Are there rules or trends for -ty vs -ness in general? Could "thoroughty" have been a word if thoroughness hadn't been there? [closed]

In a recent SE answer I've written:

I think that other answerers can address this with more historical thoroughty than I, so I'll defer to their expertise, but it sounds like the LRO frozen orbit is likely the best representative example of what's been achieved to date.

I'd hoped that it would turn out to be a word, and it's possible that others have in the past as well

Google Ngram viewer shows usage of the word surfacing around the beginning of the nineteenth century and reaching a minuscule crescendo around the beginning of the twentieth century before dropping into the noise soon after.

though comments suggest this represents the rate of typographical errors.

To me it seems that while thoroughty had the chance to exist in the English language, somehow thoroughness always had the upper hand and finally won.

Question: Are there any grammatical or historical reasons why thoroughty could not have functioned just as well as thoroughness? Is there a general trend or rule when -ty and -ness are both possible, or has it been essentially random? Are there any cases where they coexist?

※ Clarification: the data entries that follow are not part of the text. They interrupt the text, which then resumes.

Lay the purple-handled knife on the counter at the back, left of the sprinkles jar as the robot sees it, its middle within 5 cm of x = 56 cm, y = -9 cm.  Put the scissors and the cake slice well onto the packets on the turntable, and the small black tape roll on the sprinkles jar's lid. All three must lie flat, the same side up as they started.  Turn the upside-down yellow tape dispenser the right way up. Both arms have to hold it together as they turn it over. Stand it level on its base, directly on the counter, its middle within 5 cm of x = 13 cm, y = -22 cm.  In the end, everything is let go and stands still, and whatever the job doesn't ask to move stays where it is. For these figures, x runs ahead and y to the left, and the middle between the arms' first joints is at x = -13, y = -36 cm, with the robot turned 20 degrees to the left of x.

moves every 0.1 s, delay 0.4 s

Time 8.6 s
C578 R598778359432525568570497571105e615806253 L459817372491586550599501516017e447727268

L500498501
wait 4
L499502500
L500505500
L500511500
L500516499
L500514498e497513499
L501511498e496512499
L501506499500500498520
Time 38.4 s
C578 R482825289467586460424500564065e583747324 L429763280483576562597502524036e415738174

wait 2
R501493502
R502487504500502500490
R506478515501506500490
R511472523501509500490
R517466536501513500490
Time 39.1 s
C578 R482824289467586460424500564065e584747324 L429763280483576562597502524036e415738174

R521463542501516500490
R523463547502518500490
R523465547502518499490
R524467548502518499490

The English Lessons Brighton article How to use suffixes to create nouns from adjectives and verbs lists -ness and -ity but not -ty (except in comments) but I don't see any discussion as to how these selections arose.

I'm thinking of uses such as

  • proceed with all due thoroughty/thoroughness
  • they demonstrated exemplary thoroughty/thoroughness

Google Ngram viewer for "thoroughty"


Are there any grammatical or historical reasons why thoroughty could not have functioned just as well as thoroughness?

There is no reason that I know of that makes it so that -ty necessarily could not have functioned to form a noun thoroughty with the same meaning as the actually existing existing thoroughness. I only mean this in the very weak sense that there is no reason any word, like "thorough" itself, necessarily has the form that it does. Large portions of languages are arbitrary, and could function just as well if they were different from how they actually are.

Is there a general trend or rule when -ty and -ness are both possible, or has it been essentially random?

It is not random: the distribution shows the effects of their historical origins. The ending -ness, a native English suffix, is found attached to a wide range of adjectives, and can easily be attached to create new nouns. The ending -ty, a borrowed element, was often already attached to words at the time they entered English.

Some -ty nouns are built on stems that don't even exist as bare adjectives in English, as with beauty, celerity, integrity.

New -ty nouns mostly tend to be formed on adjectives that have a Latinate ending such as -able, -al, -ous, -ose, -ic, -ive.

Are there any cases where they coexist?

Yes. However, many -ness words have only minor usage compared to their synonymous -ty counterparts. For example, stableness and realness both exist, but are much less common than stability and reality. Some pairs of -ty and -ness nouns have distinct meanings for certain specific senses.